Ruh, bedendeyken insanın kalbindedir; bedenden çıktıktan sonra yedi gün gelir, bakar, dua okutuyorlar mı; yemeğimi veriyorlar mı diye. Gurbette ölenin ruhu evine gider. Ruh, evine her zaman gelir; ruh genellikle Cuma akşamları ve bayram akşamları gelir. … Ruh, kıyamet kopunca yerine yerleşir; suallere cevap verir.
İbn-i Ebi Dünya, Amr bin Dinar'dan rivayet ettiğine göre: “Her ölen kendisinden sonra ailesinde olacağı her şeyi bilir. Onlar onu yıkarken, kefenlerken o hep onlara bakıyor.” demiştir.
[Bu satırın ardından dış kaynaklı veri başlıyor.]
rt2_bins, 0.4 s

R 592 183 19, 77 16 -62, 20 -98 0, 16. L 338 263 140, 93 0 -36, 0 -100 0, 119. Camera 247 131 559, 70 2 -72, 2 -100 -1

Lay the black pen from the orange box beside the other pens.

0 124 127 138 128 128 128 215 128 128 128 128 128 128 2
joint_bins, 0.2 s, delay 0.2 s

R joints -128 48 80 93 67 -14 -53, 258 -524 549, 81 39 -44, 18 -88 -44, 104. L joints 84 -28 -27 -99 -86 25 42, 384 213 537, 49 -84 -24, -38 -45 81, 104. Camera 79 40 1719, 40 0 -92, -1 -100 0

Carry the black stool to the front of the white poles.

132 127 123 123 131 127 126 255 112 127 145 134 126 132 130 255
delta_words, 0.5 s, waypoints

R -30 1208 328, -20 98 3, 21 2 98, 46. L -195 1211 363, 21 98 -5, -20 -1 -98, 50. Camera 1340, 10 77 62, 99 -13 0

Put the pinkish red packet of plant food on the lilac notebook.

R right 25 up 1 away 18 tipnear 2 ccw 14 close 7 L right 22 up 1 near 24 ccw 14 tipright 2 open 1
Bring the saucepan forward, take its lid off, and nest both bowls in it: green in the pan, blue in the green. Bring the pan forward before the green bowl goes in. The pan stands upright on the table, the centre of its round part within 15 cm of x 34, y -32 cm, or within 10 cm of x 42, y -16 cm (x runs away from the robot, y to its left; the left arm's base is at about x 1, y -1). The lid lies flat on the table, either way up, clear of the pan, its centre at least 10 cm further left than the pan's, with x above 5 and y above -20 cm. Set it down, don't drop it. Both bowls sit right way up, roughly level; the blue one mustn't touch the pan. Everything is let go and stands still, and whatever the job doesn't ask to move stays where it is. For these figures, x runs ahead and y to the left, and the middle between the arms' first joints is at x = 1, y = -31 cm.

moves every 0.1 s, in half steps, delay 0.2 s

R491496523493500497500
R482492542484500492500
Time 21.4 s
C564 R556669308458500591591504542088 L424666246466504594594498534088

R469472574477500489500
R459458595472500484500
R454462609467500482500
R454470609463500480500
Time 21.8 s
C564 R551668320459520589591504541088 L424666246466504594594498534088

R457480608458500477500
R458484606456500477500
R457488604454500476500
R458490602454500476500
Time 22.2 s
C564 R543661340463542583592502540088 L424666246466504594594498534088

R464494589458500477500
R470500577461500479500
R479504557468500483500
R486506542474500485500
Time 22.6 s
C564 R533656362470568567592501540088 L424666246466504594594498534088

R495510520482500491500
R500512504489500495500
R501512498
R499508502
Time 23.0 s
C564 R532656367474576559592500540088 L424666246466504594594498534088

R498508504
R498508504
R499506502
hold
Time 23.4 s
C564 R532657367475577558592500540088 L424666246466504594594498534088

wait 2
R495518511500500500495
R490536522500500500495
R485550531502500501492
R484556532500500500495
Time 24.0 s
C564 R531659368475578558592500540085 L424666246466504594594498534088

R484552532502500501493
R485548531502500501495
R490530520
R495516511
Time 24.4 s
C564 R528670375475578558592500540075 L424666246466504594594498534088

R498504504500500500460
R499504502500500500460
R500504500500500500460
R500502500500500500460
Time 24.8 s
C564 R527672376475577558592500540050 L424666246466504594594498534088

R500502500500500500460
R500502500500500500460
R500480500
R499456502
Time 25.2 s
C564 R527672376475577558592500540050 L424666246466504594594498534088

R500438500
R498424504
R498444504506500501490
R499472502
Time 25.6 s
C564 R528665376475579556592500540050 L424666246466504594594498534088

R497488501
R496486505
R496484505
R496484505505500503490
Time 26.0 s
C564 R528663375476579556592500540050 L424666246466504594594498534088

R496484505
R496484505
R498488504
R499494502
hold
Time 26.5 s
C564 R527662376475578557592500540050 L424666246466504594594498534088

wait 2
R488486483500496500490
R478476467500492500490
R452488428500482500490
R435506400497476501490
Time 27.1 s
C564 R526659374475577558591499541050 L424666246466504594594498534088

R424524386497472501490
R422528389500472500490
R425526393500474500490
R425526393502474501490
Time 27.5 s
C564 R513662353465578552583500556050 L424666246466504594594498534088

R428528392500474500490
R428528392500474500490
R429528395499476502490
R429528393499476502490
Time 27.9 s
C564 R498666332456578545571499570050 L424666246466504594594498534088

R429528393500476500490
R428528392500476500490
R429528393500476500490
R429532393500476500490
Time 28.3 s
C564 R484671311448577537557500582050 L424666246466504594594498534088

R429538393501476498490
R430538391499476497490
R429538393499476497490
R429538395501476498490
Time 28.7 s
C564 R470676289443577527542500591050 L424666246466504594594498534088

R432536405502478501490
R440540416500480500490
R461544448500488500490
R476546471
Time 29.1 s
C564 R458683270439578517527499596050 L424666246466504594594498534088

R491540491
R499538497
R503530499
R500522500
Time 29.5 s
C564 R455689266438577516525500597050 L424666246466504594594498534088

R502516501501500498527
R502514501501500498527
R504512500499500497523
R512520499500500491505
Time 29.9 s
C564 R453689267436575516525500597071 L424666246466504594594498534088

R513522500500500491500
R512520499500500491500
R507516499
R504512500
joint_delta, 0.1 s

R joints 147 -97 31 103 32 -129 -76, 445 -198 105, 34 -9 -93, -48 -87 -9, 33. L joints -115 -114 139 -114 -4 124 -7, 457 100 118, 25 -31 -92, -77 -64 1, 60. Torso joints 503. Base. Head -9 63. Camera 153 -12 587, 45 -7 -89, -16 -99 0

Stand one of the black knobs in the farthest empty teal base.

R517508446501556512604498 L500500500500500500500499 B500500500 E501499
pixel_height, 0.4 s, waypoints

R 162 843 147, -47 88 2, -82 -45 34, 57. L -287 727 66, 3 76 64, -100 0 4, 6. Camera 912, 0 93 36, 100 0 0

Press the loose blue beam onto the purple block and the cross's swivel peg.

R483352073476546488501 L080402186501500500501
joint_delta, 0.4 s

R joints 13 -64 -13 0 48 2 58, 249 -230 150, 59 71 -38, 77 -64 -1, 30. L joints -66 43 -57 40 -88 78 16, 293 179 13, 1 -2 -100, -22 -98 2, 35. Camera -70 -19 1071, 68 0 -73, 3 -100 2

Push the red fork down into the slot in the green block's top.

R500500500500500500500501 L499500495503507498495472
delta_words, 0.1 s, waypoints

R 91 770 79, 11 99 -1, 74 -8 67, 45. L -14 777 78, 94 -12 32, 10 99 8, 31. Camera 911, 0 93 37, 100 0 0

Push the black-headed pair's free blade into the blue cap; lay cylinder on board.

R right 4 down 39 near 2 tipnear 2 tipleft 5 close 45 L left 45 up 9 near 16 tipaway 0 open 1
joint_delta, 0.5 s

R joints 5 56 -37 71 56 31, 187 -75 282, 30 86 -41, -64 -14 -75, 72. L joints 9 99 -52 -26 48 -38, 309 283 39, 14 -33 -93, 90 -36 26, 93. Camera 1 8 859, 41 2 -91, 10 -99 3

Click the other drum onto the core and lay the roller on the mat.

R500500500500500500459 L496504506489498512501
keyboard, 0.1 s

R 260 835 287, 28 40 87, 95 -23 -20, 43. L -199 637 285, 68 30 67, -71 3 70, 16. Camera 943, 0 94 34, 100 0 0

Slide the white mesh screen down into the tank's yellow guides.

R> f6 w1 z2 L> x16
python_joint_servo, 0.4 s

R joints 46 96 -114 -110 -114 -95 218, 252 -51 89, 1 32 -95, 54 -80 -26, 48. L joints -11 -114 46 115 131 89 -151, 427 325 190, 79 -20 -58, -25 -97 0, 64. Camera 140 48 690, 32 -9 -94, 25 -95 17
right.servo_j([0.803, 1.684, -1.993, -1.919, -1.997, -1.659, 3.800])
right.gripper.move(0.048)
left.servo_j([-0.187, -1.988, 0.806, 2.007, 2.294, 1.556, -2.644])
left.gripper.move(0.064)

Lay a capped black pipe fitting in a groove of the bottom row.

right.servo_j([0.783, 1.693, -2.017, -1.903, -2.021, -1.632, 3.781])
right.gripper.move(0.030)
İmanlı ölen ve kabir azabı görmeyen insanların ruhları serbest dolaşır. Bu sebeple pek çok yere gidip gelebilirler. Bir anda çok yerde bulunabilirler. Aramızda dolaşmaları mümkündür.
Mü'min, dünya hayatında sevdiği insanı ölüp ahirete gittiğinde de unutmaz. Hatta Vakıa Suresi 16. ayette de geçtiği gibi ehl-i cennet karşılıklı tahtlar üzerinde oturup dünyadaki hatıralarını ve maceralarını birbirlerine anlatırlar. Böylelikle âhirette mü'minin lezzeti ve sevinci artar.
Evet, kabir hayatına gidenler, dünyadaki yakınlarının amellerinden haberdar oluyor, seviniyor veya üzülüyor, onlar için dua ediyorlar.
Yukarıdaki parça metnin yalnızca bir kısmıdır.